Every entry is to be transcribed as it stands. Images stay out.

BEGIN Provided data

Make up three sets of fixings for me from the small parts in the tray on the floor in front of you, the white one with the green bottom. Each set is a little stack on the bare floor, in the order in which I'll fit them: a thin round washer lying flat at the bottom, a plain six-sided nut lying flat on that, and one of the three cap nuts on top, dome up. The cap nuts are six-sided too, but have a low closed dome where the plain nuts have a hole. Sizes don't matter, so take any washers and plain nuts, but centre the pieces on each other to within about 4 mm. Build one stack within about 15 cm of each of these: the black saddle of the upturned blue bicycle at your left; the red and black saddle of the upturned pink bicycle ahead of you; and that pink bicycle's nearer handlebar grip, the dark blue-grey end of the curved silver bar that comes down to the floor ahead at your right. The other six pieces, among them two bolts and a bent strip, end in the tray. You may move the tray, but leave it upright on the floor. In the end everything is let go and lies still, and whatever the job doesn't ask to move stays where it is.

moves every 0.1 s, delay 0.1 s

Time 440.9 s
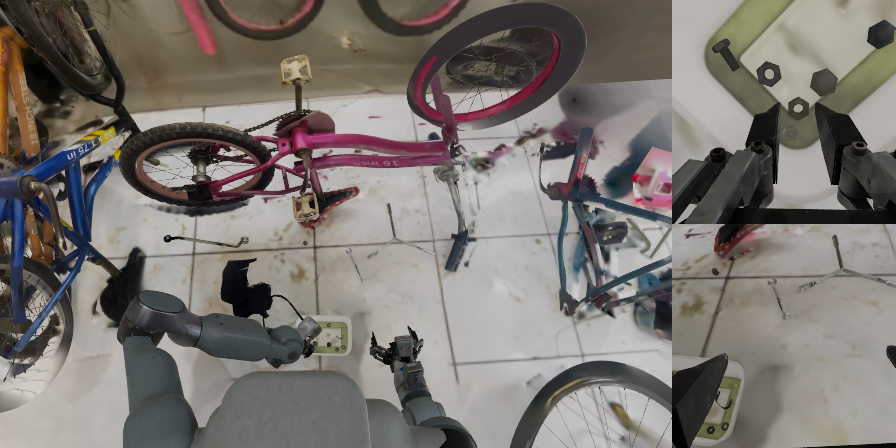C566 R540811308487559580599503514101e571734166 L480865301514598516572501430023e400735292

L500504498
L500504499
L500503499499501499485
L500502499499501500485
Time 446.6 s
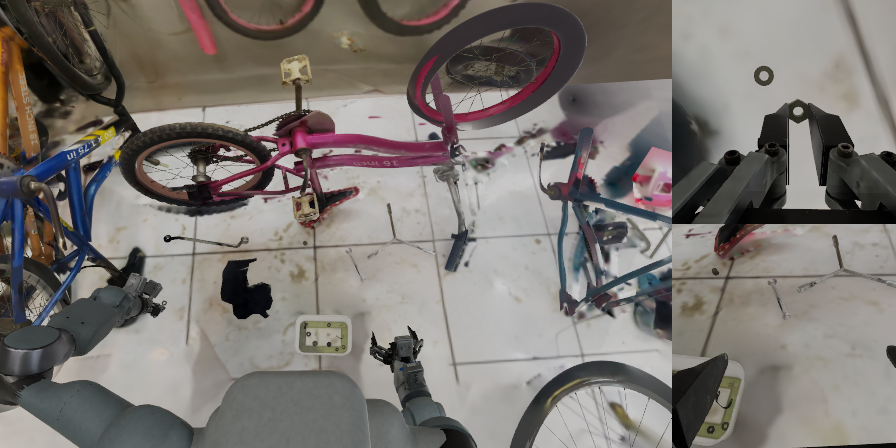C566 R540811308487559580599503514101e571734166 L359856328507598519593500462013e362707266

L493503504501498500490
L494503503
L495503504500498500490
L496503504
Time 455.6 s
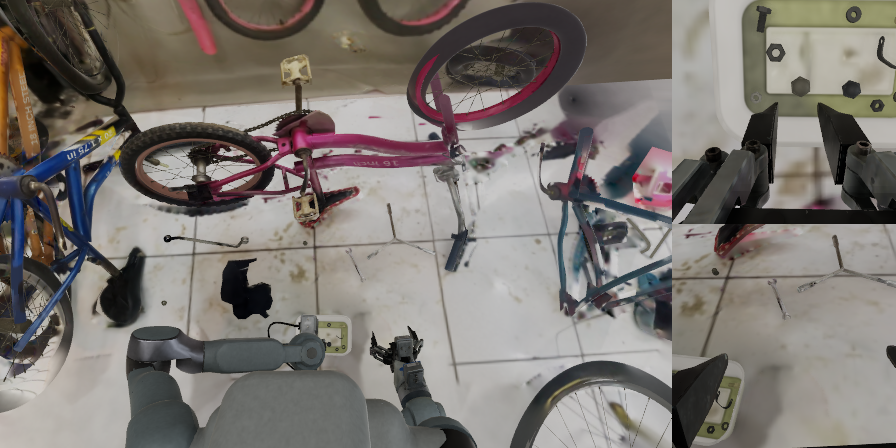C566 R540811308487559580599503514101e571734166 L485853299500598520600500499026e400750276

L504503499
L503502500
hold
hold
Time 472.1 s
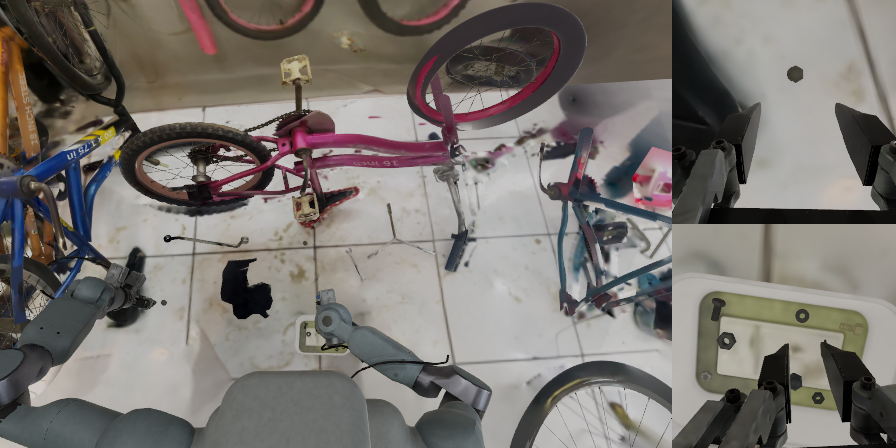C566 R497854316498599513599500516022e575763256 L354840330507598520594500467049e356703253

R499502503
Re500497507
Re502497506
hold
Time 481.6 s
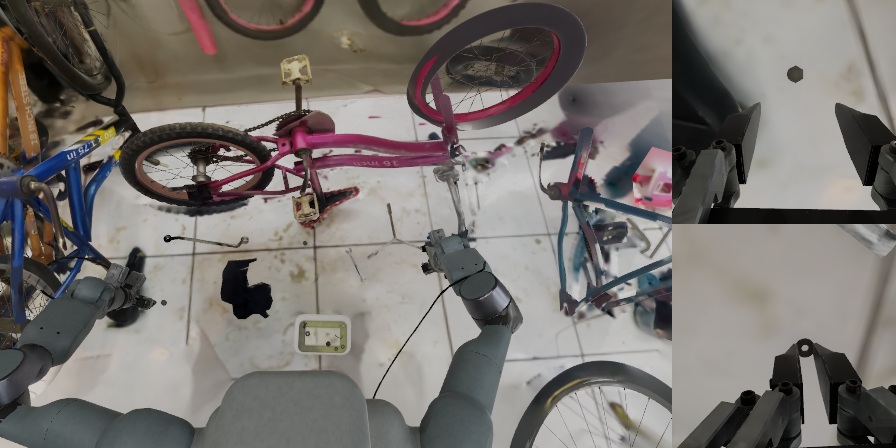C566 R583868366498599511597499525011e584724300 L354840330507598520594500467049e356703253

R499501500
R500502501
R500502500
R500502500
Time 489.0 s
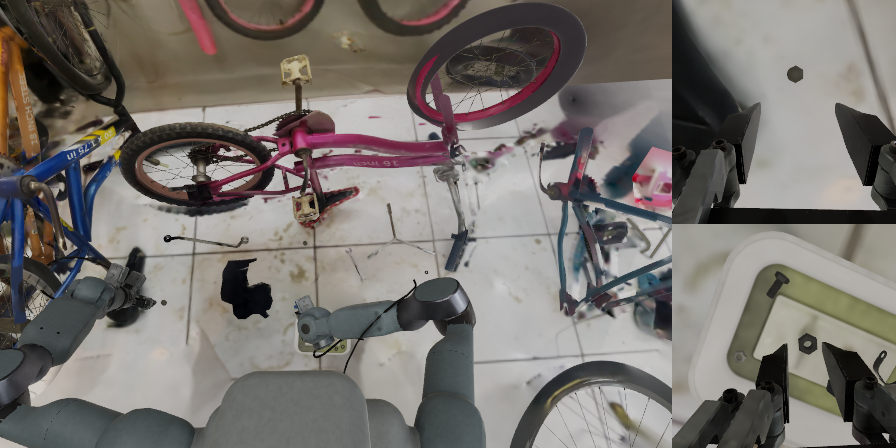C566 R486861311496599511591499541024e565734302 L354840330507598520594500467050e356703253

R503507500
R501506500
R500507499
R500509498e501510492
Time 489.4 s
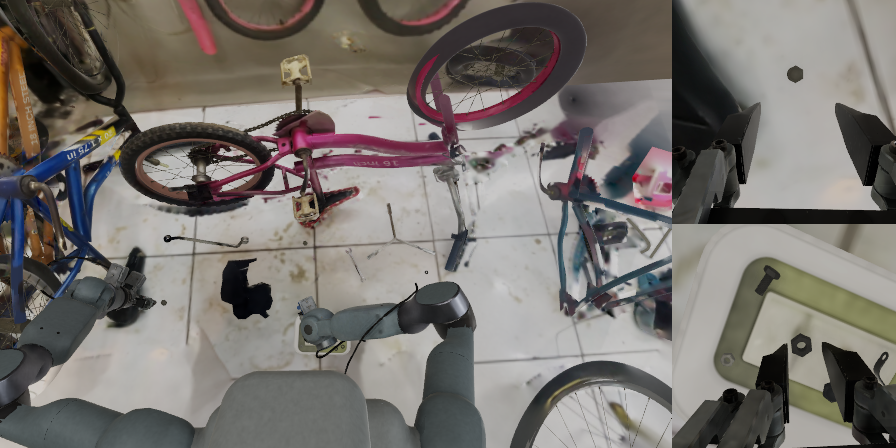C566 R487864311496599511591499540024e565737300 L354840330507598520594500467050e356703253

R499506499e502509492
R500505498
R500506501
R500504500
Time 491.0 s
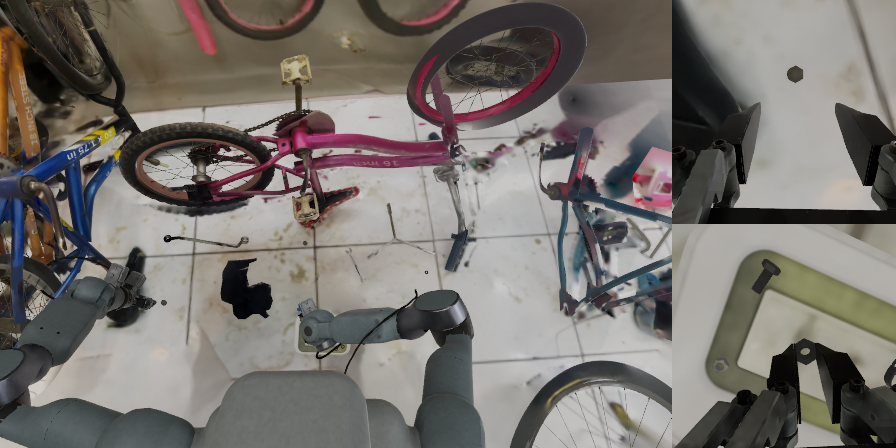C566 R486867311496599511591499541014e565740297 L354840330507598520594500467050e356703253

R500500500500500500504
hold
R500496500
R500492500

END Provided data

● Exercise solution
Make up three sets of fixings for me from the small parts in the tray on the floor in front of you, the white one with the green bottom. Each set is a little stack on the bare floor, in the order in which I'll fit them: a thin round washer lying flat at the bottom, a plain six-sided nut lying flat on that, and one of the three cap nuts on top, dome up. The cap nuts are six-sided too, but have a low closed dome where the plain nuts have a hole. Sizes don't matter, so take any washers and plain nuts, but centre the pieces on each other to within about 4 mm. Build one stack within about 15 cm of each of these: the black saddle of the upturned blue bicycle at your left; the red and black saddle of the upturned pink bicycle ahead of you; and that pink bicycle's nearer handlebar grip, the dark blue-grey end of the curved silver bar that comes down to the floor ahead at your right. The other six pieces, among them two bolts and a bent strip, end in the tray. You may move the tray, but leave it upright on the floor. In the end everything is let go and lies still, and whatever the job doesn't ask to move stays where it is.

moves every 0.1 s, delay 0.1 s

Time 440.9 s
C566 R540811308487559580599503514101e571734166 L480865301514598516572501430023e400735292

L500504498
L500504499
L500503499499501499485
L500502499499501500485
Time 446.6 s
C566 R540811308487559580599503514101e571734166 L359856328507598519593500462013e362707266

L493503504501498500490
L494503503
L495503504500498500490
L496503504
Time 455.6 s
C566 R540811308487559580599503514101e571734166 L485853299500598520600500499026e400750276

L504503499
L503502500
hold
hold
Time 472.1 s
C566 R497854316498599513599500516022e575763256 L354840330507598520594500467049e356703253

R499502503
Re500497507
Re502497506
hold
Time 481.6 s
C566 R583868366498599511597499525011e584724300 L354840330507598520594500467049e356703253

R499501500
R500502501
R500502500
R500502500
Time 489.0 s
C566 R486861311496599511591499541024e565734302 L354840330507598520594500467050e356703253

R503507500
R501506500
R500507499
R500509498e501510492
Time 489.4 s
C566 R487864311496599511591499540024e565737300 L354840330507598520594500467050e356703253

R499506499e502509492
R500505498
R500506501
R500504500
Time 491.0 s
C566 R486867311496599511591499541014e565740297 L354840330507598520594500467050e356703253

R500500500500500500504
hold
R500496500
R500492500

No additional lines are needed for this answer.